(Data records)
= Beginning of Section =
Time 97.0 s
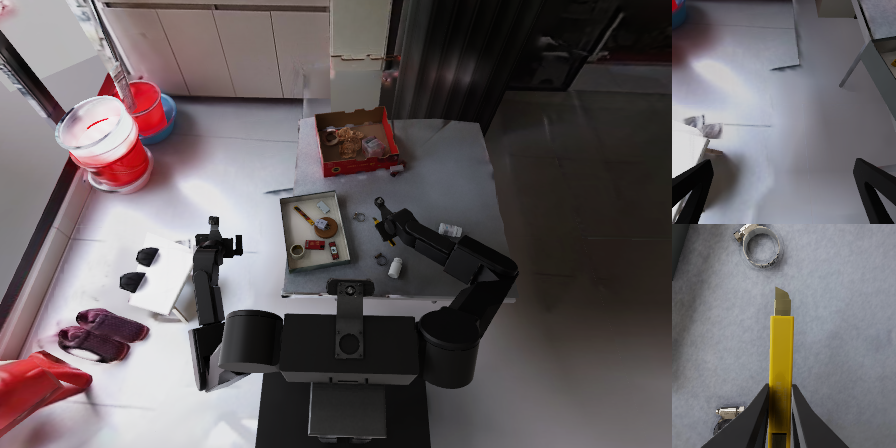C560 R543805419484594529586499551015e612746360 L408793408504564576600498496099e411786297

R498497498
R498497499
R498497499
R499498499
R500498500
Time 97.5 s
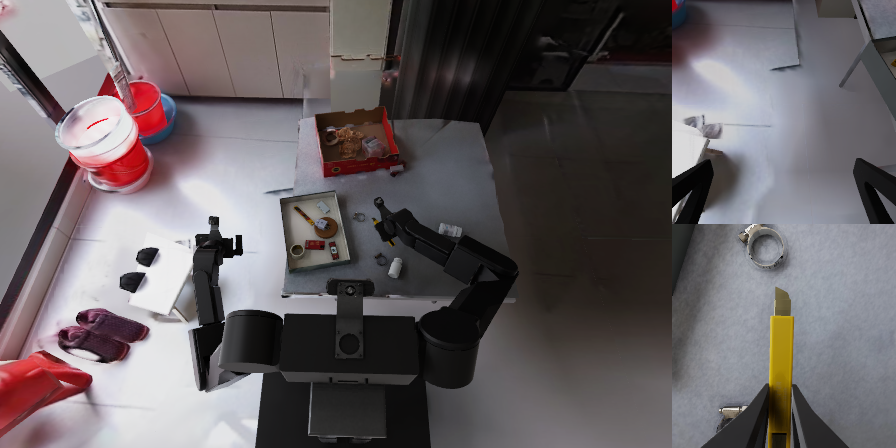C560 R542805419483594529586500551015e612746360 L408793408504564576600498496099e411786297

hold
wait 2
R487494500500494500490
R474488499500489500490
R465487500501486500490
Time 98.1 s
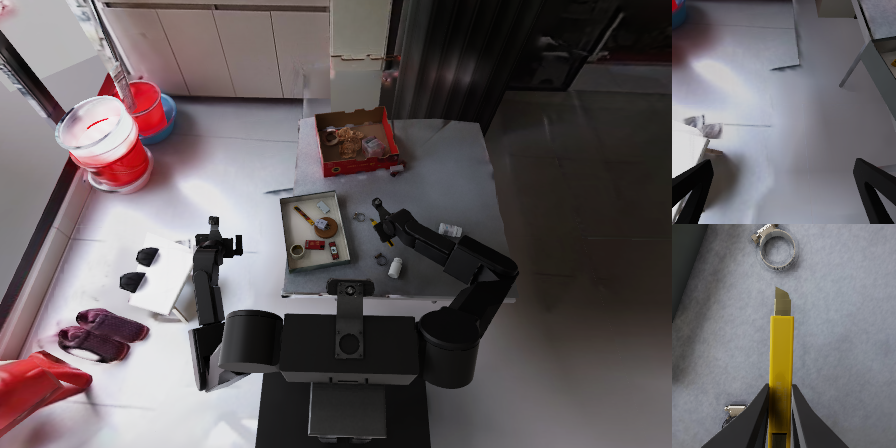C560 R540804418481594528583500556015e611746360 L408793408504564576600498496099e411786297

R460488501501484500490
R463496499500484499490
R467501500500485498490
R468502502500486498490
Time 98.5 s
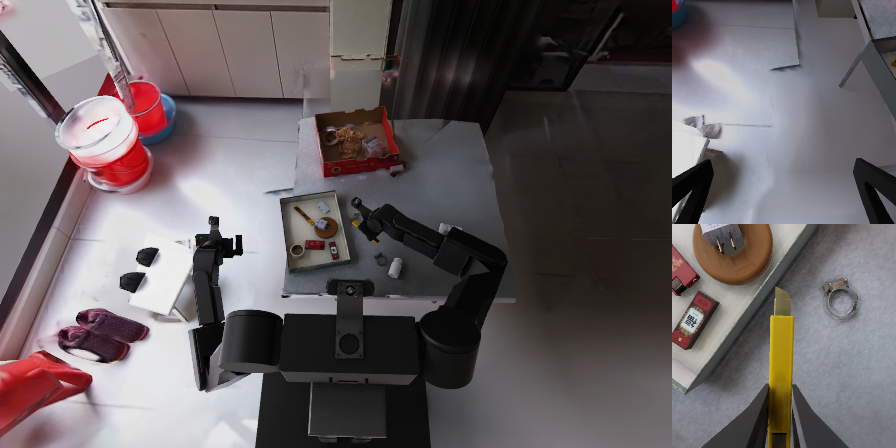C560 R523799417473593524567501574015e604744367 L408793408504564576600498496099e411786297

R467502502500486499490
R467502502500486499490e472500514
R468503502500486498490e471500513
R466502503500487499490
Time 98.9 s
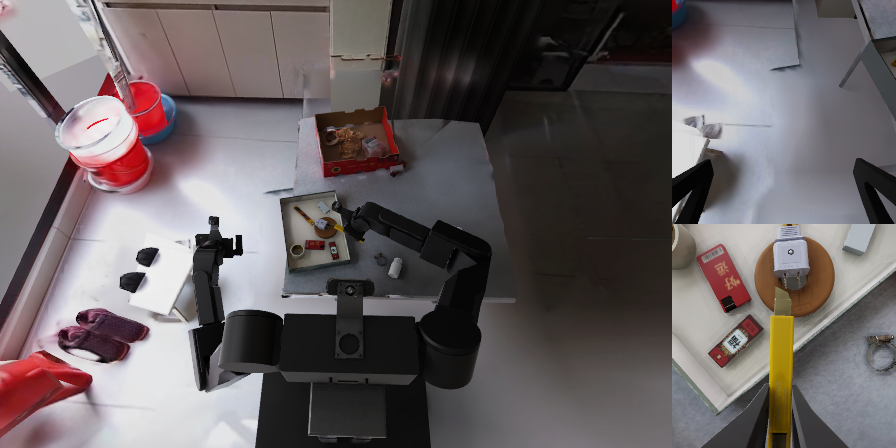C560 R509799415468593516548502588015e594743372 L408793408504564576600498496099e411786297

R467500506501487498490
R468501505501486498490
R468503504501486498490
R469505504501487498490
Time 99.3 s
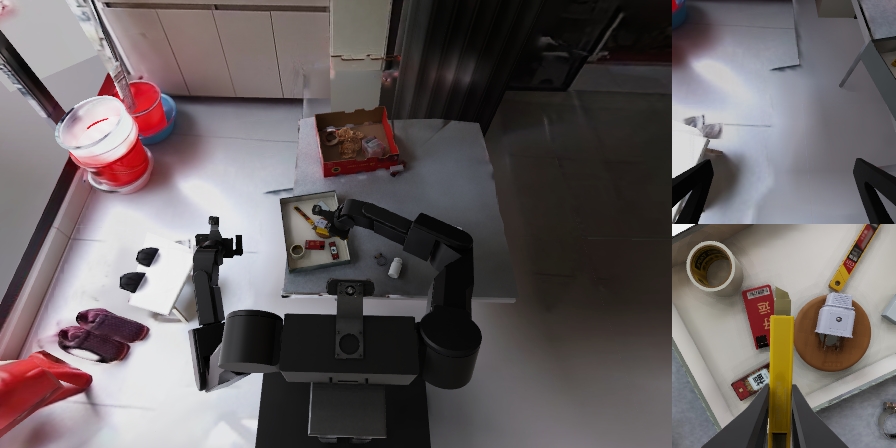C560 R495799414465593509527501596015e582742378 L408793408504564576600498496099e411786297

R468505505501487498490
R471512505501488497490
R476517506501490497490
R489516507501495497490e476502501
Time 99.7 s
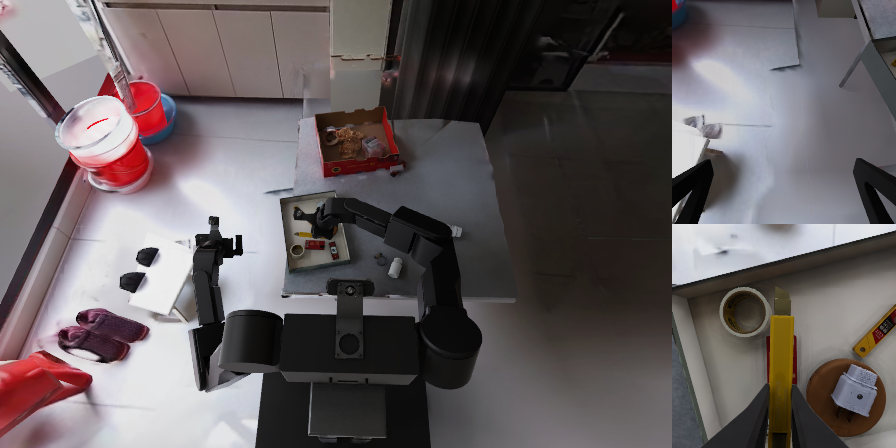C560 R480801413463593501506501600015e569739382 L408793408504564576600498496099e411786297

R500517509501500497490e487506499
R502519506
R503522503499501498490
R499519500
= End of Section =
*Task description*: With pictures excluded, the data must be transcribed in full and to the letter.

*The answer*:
Time 97.0 s
C560 R543805419484594529586499551015e612746360 L408793408504564576600498496099e411786297

R498497498
R498497499
R498497499
R499498499
R500498500
Time 97.5 s
C560 R542805419483594529586500551015e612746360 L408793408504564576600498496099e411786297

hold
wait 2
R487494500500494500490
R474488499500489500490
R465487500501486500490
Time 98.1 s
C560 R540804418481594528583500556015e611746360 L408793408504564576600498496099e411786297

R460488501501484500490
R463496499500484499490
R467501500500485498490
R468502502500486498490
Time 98.5 s
C560 R523799417473593524567501574015e604744367 L408793408504564576600498496099e411786297

R467502502500486499490
R467502502500486499490e472500514
R468503502500486498490e471500513
R466502503500487499490
Time 98.9 s
C560 R509799415468593516548502588015e594743372 L408793408504564576600498496099e411786297

R467500506501487498490
R468501505501486498490
R468503504501486498490
R469505504501487498490
Time 99.3 s
C560 R495799414465593509527501596015e582742378 L408793408504564576600498496099e411786297

R468505505501487498490
R471512505501488497490
R476517506501490497490
R489516507501495497490e476502501
Time 99.7 s
C560 R480801413463593501506501600015e569739382 L408793408504564576600498496099e411786297

R500517509501500497490e487506499
R502519506
R503522503499501498490
R499519500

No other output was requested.